Why had Hudson brought her here? The question was drumming in her head all through the meal and the subsequent conversation over coffee. She hadn’t seen him for two years. They both had separate lives now—and if the tall, elegant redhead was anything to go by he hadn’t exactly pined away for her, she thought with a touch of bitterness. He must hate her—he did hate her; he’d made that plain—so why bring her to his friend’s home and act as though she was with him? Why put them both through such torment?

She didn’t understand it and she didn’t understand him, but he made her nervous—very nervous. She had never imagined he was a man who would forgive easily, but this—there was no rhyme or reason to it.

It was after eleven when they left Idris and Fatima, and the soft indigo dusk had given way to a black velvet sky pierced through with hundreds upon hundreds of bright, twinkling stars, the darkness perfumed with the heavy, rich scent of magnolia flowers.

It was a beautiful night—romantic, gentle, the full moon silhouetting the eastern horizon of flamboyant mosques and towering minarets with ethereal charm—but Marianne had never felt so tense and nervous in her life. Just sitting beside Hudson made her as jumpy as a cat on a hot tin roof, and she knew he sensed her agitation. Sensed it and was satisfied by it.

‘You are frightened of me?’ The dark, deep voice was silky-soft, but caused her to straighten her backbone as she glanced at the ruthlessly cold profile.

‘Of course not,’ she lied tightly, her voice cold and even.
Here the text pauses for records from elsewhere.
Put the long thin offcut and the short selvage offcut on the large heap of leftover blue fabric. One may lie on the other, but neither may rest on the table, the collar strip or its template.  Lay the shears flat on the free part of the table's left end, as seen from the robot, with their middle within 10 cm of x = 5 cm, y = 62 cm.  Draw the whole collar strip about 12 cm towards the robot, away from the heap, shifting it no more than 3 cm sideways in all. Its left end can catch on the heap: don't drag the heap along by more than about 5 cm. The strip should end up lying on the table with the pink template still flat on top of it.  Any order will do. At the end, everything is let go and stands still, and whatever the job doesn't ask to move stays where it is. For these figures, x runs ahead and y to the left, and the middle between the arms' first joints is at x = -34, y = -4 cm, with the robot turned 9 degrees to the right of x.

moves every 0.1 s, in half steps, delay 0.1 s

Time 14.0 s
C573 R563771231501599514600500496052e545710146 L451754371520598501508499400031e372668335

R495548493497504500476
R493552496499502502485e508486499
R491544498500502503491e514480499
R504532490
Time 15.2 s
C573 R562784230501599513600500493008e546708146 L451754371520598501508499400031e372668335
‘No?’ The query was soft, charged with dark emotion.

‘No.’ She forced her hands, which had been clasped in tight fists on her lap, to relax before she said, her voice as steady and unemotional as she could make it, ‘Why? Should I be?’

‘Most certainly.’ It wasn’t the reply she had expected, and as her eyes widened with the shock of it her heart went haywire.

‘You walked out on me, Annie, and no one had ever done that to me before. I didn’t like it.’ It was the understatement of the year, and delivered in such an expressionless voice that her blood flowed cold. ‘I didn’t like it at all.’

‘I... I explained—’

‘We had an agreement, Annie.’ He continued as though she hadn’t spoken. ‘An agreement you welshed on. How do you think I should deal with that?’ he asked coldly, his eyes on the road in front of them.

She stared at him warily, quite unable to gauge anything from the cool mask he could don at will and which proved so formidable in the courtroom. He was formidable, terrifyingly so.